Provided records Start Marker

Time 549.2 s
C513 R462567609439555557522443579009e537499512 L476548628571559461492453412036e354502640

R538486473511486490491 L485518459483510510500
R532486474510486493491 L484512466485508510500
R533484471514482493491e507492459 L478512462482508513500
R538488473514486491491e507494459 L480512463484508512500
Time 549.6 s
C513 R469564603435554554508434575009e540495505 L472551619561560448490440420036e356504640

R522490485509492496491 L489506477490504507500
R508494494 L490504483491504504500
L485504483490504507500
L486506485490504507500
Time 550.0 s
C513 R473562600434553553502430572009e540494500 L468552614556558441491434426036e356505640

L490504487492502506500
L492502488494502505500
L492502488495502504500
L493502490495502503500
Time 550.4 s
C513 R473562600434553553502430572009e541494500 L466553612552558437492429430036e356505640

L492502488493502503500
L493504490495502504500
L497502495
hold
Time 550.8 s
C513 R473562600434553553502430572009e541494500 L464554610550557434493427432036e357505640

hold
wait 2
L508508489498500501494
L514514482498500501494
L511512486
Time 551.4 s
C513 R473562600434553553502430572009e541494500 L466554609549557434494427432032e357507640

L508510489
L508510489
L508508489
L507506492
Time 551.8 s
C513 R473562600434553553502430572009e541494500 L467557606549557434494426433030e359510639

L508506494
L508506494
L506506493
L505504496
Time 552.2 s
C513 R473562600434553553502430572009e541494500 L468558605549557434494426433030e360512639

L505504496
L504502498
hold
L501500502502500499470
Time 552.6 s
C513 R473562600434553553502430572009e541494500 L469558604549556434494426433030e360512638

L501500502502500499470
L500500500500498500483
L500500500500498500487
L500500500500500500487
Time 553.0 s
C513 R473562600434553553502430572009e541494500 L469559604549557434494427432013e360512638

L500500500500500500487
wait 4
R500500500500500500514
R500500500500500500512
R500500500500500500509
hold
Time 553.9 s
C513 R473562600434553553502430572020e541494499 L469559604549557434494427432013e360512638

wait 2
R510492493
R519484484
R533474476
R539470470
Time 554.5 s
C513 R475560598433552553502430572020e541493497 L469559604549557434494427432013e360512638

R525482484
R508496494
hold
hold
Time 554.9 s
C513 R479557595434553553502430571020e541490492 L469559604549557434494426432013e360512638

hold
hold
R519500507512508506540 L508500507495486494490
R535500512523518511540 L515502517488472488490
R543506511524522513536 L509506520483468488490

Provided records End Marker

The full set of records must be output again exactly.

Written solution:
Time 549.2 s
C513 R462567609439555557522443579009e537499512 L476548628571559461492453412036e354502640

R538486473511486490491 L485518459483510510500
R532486474510486493491 L484512466485508510500
R533484471514482493491e507492459 L478512462482508513500
R538488473514486491491e507494459 L480512463484508512500
Time 549.6 s
C513 R469564603435554554508434575009e540495505 L472551619561560448490440420036e356504640

R522490485509492496491 L489506477490504507500
R508494494 L490504483491504504500
L485504483490504507500
L486506485490504507500
Time 550.0 s
C513 R473562600434553553502430572009e540494500 L468552614556558441491434426036e356505640

L490504487492502506500
L492502488494502505500
L492502488495502504500
L493502490495502503500
Time 550.4 s
C513 R473562600434553553502430572009e541494500 L466553612552558437492429430036e356505640

L492502488493502503500
L493504490495502504500
L497502495
hold
Time 550.8 s
C513 R473562600434553553502430572009e541494500 L464554610550557434493427432036e357505640

hold
wait 2
L508508489498500501494
L514514482498500501494
L511512486
Time 551.4 s
C513 R473562600434553553502430572009e541494500 L466554609549557434494427432032e357507640

L508510489
L508510489
L508508489
L507506492
Time 551.8 s
C513 R473562600434553553502430572009e541494500 L467557606549557434494426433030e359510639

L508506494
L508506494
L506506493
L505504496
Time 552.2 s
C513 R473562600434553553502430572009e541494500 L468558605549557434494426433030e360512639

L505504496
L504502498
hold
L501500502502500499470
Time 552.6 s
C513 R473562600434553553502430572009e541494500 L469558604549556434494426433030e360512638

L501500502502500499470
L500500500500498500483
L500500500500498500487
L500500500500500500487
Time 553.0 s
C513 R473562600434553553502430572009e541494500 L469559604549557434494427432013e360512638

L500500500500500500487
wait 4
R500500500500500500514
R500500500500500500512
R500500500500500500509
hold
Time 553.9 s
C513 R473562600434553553502430572020e541494499 L469559604549557434494427432013e360512638

wait 2
R510492493
R519484484
R533474476
R539470470
Time 554.5 s
C513 R475560598433552553502430572020e541493497 L469559604549557434494427432013e360512638

R525482484
R508496494
hold
hold
Time 554.9 s
C513 R479557595434553553502430571020e541490492 L469559604549557434494426432013e360512638

hold
hold
R519500507512508506540 L508500507495486494490
R535500512523518511540 L515502517488472488490
R543506511524522513536 L509506520483468488490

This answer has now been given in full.